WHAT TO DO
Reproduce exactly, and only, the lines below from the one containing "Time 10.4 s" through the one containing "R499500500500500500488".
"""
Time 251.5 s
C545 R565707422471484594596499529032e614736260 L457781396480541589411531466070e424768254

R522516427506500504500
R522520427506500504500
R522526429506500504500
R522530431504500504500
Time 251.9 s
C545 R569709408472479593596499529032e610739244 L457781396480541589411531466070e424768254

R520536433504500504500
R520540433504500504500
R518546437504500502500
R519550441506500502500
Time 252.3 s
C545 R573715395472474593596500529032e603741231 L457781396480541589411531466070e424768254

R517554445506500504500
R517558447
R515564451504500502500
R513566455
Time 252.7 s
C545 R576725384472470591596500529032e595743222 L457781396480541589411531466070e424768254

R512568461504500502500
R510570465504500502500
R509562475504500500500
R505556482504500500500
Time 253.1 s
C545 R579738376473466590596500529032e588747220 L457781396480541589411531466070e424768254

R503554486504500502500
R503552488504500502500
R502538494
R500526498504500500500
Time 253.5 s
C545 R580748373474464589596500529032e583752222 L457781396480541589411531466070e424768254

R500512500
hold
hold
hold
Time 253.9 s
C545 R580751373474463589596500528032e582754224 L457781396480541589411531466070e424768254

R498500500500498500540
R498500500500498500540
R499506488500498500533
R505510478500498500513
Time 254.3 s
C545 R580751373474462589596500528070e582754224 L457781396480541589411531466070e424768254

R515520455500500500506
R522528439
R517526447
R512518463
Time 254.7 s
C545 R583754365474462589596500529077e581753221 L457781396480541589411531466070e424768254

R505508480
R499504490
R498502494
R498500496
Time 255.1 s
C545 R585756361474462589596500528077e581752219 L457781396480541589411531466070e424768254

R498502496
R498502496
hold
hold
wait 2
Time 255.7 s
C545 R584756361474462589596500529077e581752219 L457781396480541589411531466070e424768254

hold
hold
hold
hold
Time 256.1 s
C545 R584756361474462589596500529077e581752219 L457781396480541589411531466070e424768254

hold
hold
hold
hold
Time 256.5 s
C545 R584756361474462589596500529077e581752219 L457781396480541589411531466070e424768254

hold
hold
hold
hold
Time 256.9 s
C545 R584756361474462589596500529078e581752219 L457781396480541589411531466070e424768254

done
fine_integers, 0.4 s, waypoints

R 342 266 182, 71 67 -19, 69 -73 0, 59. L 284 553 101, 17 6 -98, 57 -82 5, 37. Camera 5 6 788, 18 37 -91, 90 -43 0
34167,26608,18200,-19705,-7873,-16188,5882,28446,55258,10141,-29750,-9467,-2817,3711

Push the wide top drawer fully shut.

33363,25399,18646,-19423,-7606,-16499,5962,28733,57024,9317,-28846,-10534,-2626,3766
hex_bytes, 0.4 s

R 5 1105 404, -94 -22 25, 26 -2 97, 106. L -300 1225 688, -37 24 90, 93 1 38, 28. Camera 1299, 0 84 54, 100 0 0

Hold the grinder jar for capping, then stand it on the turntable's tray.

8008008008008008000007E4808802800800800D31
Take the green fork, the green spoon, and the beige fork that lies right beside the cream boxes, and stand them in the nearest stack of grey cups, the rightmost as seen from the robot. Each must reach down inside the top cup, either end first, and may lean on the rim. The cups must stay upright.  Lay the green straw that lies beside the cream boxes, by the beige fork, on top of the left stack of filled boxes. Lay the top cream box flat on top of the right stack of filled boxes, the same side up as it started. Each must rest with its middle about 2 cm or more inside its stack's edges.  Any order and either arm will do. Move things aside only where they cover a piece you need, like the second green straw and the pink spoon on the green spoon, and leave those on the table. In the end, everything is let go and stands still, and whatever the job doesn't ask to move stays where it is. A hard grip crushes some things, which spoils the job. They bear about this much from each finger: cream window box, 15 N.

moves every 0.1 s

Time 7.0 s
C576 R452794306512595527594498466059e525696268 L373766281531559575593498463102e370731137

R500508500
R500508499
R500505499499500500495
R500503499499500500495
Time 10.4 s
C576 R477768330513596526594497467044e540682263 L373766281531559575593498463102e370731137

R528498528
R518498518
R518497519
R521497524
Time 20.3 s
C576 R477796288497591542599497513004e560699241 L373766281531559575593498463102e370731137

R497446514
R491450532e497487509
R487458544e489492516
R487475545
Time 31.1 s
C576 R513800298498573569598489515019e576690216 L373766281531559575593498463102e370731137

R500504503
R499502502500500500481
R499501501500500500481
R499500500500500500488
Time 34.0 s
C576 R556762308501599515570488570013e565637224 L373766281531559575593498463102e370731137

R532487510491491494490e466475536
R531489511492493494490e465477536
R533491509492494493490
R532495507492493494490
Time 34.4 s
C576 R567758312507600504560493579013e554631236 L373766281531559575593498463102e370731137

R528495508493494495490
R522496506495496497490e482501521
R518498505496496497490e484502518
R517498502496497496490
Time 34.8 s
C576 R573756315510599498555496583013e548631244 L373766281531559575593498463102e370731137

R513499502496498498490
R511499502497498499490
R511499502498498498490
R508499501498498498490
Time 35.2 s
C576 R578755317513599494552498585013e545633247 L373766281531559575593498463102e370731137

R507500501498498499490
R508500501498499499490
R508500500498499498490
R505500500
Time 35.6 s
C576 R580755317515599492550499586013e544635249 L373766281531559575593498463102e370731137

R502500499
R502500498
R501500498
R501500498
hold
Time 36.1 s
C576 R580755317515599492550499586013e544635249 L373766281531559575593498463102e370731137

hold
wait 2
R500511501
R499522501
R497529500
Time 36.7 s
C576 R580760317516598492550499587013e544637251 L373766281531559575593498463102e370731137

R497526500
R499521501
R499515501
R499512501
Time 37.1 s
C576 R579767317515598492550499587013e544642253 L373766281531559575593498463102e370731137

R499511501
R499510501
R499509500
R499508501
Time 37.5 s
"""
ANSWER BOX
Time 10.4 s
C576 R477768330513596526594497467044e540682263 L373766281531559575593498463102e370731137

R528498528
R518498518
R518497519
R521497524
Time 20.3 s
C576 R477796288497591542599497513004e560699241 L373766281531559575593498463102e370731137

R497446514
R491450532e497487509
R487458544e489492516
R487475545
Time 31.1 s
C576 R513800298498573569598489515019e576690216 L373766281531559575593498463102e370731137

R500504503
R499502502500500500481
R499501501500500500481
R499500500500500500488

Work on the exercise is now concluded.